When I first started working on Rue a couple years ago, I knew it would be a time consuming project. But what I didn’t prepare for was the sheer amount of time I’d spend writing and rewriting the same code over and over again. I’ve come about as close as you can get to going insane without actually going insane (at least, not yet).
So was it worth it? Well, I’ll let you be the judge of that.
What is Chialisp?
It’s important to start with where we are today. All puzzles on the Chia blockchain are currently written using a language named Chialisp. It is, as the name suggests, based on Lisp.
Chialisp is pure - given the same input, a program will always provide the same output. Programs do not rely on any external state, and in fact are themselves stateless (there are no variables that can be mutated).
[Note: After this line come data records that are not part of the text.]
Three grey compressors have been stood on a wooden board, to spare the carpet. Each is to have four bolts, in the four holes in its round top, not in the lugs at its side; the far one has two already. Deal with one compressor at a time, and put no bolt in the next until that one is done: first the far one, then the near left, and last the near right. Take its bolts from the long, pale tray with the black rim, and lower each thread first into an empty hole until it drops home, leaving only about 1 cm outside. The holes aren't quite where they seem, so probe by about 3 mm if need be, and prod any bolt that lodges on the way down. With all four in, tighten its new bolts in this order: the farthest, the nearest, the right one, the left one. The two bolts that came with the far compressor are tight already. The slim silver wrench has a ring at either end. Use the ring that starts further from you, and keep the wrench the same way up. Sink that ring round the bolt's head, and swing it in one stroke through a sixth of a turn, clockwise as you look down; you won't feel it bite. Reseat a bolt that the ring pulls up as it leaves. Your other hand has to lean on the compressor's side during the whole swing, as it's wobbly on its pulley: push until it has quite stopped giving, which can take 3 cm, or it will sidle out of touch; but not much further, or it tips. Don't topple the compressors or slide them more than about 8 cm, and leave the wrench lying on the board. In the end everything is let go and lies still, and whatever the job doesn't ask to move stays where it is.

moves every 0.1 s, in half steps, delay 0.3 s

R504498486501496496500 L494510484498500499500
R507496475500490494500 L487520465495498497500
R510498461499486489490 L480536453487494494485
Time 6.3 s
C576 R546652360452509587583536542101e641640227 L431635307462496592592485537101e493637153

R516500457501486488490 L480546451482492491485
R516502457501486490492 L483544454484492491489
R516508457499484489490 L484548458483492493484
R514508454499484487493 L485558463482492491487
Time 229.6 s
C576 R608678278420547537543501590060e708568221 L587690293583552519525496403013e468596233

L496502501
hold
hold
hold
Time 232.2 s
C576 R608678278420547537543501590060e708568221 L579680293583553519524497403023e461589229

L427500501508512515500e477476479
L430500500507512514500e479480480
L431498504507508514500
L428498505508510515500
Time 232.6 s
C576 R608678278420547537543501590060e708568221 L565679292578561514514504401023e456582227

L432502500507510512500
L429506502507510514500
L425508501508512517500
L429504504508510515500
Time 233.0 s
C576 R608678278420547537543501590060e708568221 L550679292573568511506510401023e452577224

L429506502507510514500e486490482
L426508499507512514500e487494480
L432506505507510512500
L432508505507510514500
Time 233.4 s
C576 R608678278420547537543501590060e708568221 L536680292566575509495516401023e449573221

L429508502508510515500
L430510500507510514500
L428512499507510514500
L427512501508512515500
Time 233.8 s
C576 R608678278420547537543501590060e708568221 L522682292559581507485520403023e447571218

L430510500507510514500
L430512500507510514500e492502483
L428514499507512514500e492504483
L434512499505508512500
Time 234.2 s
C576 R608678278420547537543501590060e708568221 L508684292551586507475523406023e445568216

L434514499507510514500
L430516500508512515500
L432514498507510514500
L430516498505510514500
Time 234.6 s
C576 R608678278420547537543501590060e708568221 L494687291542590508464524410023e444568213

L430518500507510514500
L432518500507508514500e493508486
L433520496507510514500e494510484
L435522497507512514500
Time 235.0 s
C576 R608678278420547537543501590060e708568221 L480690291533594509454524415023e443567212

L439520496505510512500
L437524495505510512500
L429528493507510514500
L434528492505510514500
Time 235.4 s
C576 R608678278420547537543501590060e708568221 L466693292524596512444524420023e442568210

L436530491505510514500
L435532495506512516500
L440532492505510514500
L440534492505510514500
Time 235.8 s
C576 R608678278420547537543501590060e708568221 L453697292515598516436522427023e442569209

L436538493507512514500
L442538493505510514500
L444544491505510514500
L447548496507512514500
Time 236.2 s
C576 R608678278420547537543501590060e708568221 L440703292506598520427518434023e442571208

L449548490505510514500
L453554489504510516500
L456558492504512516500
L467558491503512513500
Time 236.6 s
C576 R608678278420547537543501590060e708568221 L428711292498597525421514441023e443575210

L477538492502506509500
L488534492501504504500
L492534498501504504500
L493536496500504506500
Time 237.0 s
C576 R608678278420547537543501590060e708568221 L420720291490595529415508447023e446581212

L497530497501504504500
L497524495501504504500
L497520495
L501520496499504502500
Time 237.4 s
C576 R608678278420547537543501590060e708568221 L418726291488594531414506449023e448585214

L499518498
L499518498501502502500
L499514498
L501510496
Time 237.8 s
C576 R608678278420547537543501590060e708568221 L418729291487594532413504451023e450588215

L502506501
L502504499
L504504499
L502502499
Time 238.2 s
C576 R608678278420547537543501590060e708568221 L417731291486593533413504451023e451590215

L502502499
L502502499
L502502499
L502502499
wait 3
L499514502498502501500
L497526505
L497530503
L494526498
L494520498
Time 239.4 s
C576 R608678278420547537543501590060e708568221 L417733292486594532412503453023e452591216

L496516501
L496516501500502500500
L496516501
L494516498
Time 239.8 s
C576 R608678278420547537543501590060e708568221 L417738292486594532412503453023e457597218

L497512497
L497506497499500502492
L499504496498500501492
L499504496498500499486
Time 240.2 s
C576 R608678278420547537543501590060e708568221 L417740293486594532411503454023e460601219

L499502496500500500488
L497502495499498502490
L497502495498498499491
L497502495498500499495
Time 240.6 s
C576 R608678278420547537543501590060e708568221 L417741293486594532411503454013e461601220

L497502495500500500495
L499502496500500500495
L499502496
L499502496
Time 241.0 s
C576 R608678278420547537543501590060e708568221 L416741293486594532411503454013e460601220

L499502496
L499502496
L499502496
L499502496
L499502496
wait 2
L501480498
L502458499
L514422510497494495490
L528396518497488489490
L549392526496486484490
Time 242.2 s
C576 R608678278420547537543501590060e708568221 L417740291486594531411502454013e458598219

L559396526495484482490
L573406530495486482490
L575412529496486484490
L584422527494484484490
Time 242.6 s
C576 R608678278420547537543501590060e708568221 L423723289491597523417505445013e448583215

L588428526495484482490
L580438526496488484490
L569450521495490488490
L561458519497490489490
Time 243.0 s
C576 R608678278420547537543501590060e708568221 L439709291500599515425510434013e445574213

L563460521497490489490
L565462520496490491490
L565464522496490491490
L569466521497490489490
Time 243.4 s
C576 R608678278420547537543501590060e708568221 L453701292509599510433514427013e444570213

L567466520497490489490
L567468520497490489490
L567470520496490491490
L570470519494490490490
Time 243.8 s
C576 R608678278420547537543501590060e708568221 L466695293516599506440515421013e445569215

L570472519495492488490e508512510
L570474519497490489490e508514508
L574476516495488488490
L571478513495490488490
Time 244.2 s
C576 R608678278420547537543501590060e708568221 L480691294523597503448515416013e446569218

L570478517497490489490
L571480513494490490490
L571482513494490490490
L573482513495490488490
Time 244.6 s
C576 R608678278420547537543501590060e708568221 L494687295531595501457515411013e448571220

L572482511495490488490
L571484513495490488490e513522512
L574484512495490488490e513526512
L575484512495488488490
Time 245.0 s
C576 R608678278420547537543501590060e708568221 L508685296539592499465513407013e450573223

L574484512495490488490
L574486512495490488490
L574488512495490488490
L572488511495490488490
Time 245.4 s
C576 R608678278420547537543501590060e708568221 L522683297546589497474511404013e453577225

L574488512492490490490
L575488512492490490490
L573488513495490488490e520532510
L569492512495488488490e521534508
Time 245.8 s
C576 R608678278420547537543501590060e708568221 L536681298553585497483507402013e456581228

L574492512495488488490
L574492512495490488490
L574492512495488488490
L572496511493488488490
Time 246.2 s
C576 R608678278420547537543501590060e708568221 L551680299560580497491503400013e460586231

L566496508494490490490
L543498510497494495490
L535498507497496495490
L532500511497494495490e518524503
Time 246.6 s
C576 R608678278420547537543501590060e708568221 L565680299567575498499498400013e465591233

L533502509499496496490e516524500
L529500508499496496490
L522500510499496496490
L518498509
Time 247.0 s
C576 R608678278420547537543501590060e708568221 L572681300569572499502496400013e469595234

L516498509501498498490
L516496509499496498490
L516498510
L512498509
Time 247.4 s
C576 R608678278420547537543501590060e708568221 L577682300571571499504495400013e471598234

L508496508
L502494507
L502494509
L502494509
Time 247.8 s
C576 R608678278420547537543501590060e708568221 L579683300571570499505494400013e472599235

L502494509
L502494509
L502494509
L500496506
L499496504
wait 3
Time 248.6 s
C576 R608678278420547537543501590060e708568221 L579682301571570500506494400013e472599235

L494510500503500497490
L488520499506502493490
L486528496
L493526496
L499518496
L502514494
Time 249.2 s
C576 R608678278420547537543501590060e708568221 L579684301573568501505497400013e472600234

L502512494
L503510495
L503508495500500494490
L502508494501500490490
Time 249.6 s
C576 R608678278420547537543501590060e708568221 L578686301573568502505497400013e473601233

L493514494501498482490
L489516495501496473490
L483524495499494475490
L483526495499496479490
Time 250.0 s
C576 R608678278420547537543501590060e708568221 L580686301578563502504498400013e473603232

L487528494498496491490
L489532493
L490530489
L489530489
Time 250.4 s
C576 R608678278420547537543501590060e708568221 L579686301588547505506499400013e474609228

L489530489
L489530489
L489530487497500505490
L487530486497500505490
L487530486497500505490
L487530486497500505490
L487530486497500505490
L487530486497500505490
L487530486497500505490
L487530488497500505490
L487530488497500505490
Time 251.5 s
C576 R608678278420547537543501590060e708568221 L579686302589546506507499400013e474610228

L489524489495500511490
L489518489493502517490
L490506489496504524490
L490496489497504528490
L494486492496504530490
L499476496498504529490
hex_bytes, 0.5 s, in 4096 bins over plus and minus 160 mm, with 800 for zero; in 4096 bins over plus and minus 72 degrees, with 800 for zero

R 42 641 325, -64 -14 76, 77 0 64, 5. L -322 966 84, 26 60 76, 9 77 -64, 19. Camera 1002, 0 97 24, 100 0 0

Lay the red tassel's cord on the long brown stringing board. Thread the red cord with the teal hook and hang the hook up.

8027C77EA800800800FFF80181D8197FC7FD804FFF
It’s also a functional language, which means that functions aren’t given special treatment and are just values that can be passed around like any other. The combination of these two traits makes it straightforward to audit the logic of the program if you can understand the syntax.
What is CLVM?
CLVM (the Chialisp Virtual Machine) is a low level bytecode language. You can think of it like the Chia equivalent of assembly language, or similar to the EVM on Ethereum. The bytecode gets executed on a fully sandboxed virtual machine when you spend a coin.
Every value in CLVM is either a pair of two values or an atom (a sequence of bytes). This is enough to represent anything, including lists and operators. However, these constructs are extremely low level and hard to read without having access to the pre-compilation source code. Additionally, the number of available operators is quite limited compared to what you may expect.
The idea is that Chialisp compiles down into CLVM, rather than us writing the CLVM bytecode itself. However, Chialisp is missing several abstractions we come to expect from programming languages:
It does not support lexical scoping, where you can declare bindings in multiple nested scopes and reference them from anywhere within. You can only reference constants or parameters of the current function (not parameters of the outer module).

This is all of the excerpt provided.